Since its creation, the wedges framework had been heavily critiqued for mischaracterizing the difficulty of the decarbonization problem given existing technologies and development trends. However, the paper became foundational to the climate movement.
Those who had dared critique the wedges paper came under the wrath of advocates and their politically oriented funders who had staked the entirety of national partisan politics on the climate issue.
Ted Nordhaus recalls the drama in the note below.
So, now, the exposé finds the wedges work was, in fact, misleading and goaded an entire generation into unrealistic energy policy and dysfunctional politics:
It made solving climate change seem possible, even simple. It claimed that the world didn’t have to wait for innovation because it had the tools to start work immediately.
But that generation was mislead because advocates and their funders would have it no other way. Functional discourse and scientific debate was fiercely squashed to the point of threatening and ending researcher careers.
While cannibalizing its own movement, the exposé more seriously illustrates the failure of scientific institutions to manage donors’ influence on research and, I’d argue, the undermining of institutional neutrality.
The exposé authors explain that the wedge framing originated with BP chief executive, John Browne. Perhaps, but in the process of this documentation, the authors detail the researchers’ explicit willingness to do the bidding of whoever paid the bills:
Browne listened attentively. The straightforward framework made a complex problem seem manageable. But the “slices” terminology confused him. “They’re kind of wedges, aren’t they?” Pacala recalls him saying.
“We’re like, ‘Yeah, whatever you want,’” Pacala remembers thinking. “‘You’re paying the bills, buddy.’”
Moreover, Chris Mottershead, BP climate advisor, was intimately involved in the writing process, as the document below demonstrates. An early draft of the wedges paper showed Mottershead as an author, but he declined authorship for the final version thus resulting in ghost authorship.
If Socolow and Pacala were willing to work in this way with BP donors, why would they — or others — not do the same for philanthropies funding the advocacy group Climate Central, of which, Pacala is a founding board member?

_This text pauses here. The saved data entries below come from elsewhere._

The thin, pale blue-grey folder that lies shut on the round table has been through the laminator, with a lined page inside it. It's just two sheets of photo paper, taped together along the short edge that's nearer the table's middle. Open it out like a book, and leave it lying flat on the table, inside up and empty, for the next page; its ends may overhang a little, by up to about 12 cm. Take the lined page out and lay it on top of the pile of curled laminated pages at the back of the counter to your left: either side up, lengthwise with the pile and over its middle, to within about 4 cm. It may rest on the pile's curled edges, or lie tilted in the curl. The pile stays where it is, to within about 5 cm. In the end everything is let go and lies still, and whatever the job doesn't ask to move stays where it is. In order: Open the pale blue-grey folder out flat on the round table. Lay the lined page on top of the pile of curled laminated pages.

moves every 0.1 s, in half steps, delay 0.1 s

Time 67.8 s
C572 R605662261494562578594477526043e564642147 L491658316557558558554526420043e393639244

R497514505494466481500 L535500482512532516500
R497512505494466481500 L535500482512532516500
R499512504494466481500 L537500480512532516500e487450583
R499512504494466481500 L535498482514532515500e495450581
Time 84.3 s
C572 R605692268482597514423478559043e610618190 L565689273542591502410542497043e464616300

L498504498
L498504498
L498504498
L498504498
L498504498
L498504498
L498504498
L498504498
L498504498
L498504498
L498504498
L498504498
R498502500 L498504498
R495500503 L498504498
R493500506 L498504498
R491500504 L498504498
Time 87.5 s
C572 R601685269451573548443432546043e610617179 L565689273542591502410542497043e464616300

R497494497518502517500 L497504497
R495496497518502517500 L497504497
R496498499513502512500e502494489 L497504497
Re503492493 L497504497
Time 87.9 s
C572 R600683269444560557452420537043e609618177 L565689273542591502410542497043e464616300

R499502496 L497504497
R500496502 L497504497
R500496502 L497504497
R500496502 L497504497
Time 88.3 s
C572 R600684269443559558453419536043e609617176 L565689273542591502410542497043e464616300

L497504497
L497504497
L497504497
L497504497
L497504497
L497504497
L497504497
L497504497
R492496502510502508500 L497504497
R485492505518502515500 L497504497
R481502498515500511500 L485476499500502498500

This is a classic tale in author and institutional conflicts of interest (COI), a point touched on in the exposé itself. It’s not a one-off, either.
A few years ago, a scholar wrote about problems of undue influence on ESG academic research from financial industry donors. I’ve written extensively on this Substack about issues of non-disclosure and capture.
Drilled media is itself designed specifically around climate litigation. The exposé authors cite Naomi Oreskes as commenting on the COI problem
“It’s the whole subconscious bias problem,” said Harvard historian of science and corporate influence expert Naomi Oreskes. If “continued funding relies on having this good relationship and having this alignment, you are going to be influenced by it.”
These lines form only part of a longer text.